Alternatively, a byte string literal can be a _raw byte string literal_, defined
below.
Line-breaks, represented by the character `U+000A` (LF), are allowed in byte string literals.
When an unescaped `U+005C` character (`\`) occurs immediately before a line break, the line break does not appear in the string represented by the token.
See [String continuation escapes] for details.
The character `U+000D` (CR) may not appear in a byte string literal other than as part of such a string continuation escape.

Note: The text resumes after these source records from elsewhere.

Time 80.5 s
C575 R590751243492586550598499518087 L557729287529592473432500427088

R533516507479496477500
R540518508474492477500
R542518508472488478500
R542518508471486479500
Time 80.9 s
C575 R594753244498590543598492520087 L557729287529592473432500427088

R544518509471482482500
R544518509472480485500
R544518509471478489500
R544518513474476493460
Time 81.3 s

Some additional _escapes_ are available in either byte or non-raw byte string
literals. An escape starts with a `U+005C` (`\`) and continues with one of the
following forms:
* A _byte escape_ escape starts with `U+0078` (`x`) and is
followed by exactly two _hex digits_. It denotes the byte
equal to the provided hex value.
* A _whitespace escape_ is one of the characters `U+006E` (`n`), `U+0072`
(`r`), or `U+0074` (`t`), denoting the bytes values `0x0A` (ASCII LF),
`0x0D` (ASCII CR) or `0x09` (ASCII HT) respectively.

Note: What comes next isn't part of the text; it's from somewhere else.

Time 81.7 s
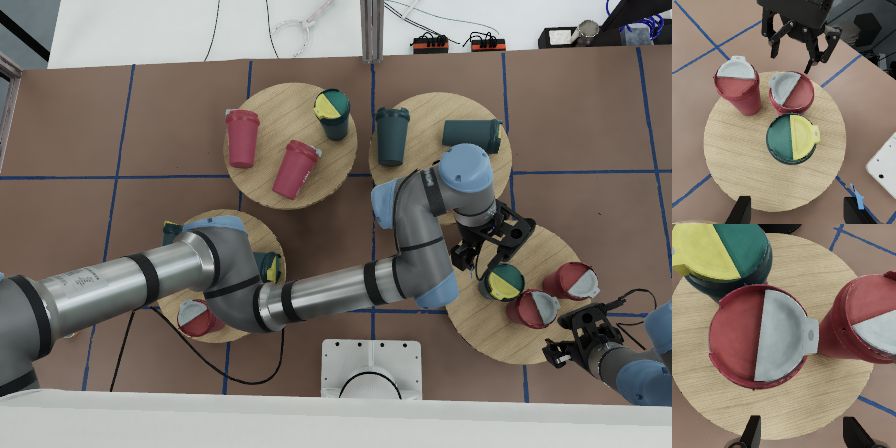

* The _null escape_ is the character `U+0030` (`0`) and denotes the byte
value `0x00` (ASCII NUL).
* The _backslash escape_ is the character `U+005C` (`\`) which must be
escaped in order to denote its ASCII encoding `0x5C`.
#### Raw byte string literals
> **<sup>Lexer</sup>**\
> RAW_BYTE_STRING_LITERAL :\
> &nbsp;&nbsp; `br` RAW_BYTE_STRING_CONTENT SUFFIX<sup>?</sup>
>
> RAW_BYTE_STRING_CONTENT :\
> &nbsp;&nbsp; &nbsp;&nbsp; `"` ASCII_FOR_RAW<sup>* (non-greedy)</sup> `"`\
> &nbsp;&nbsp; | `#` RAW_BYTE_STRING_CONTENT `#`
>
> ASCII_FOR_RAW :\
> &nbsp;&nbsp; _any ASCII (i.e. 0x00 to 0x7F) except IsolatedCR_
Raw byte string literals do not process any escapes. They start with the
character `U+0062` (`b`), followed by `U+0072` (`r`), followed by fewer than 256
of the character `U+0023` (`#`), and a `U+0022` (double-quote) character.
The _raw string body_ can contain any sequence of ASCII characters other than `U+000D` (CR).
It is terminated only by another `U+0022` (double-quote) character, followed by the same number of `U+0023` (`#`) characters that preceded the opening `U+0022` (double-quote) character.
A raw byte string literal can not contain any non-ASCII byte.
All characters contained in the raw string body represent their ASCII encoding,
the characters `U+0022` (double-quote) (except when followed by at least as
many `U+0023` (`#`) characters as were used to start the raw string literal) or
`U+005C` (`\`) do not have any special meaning.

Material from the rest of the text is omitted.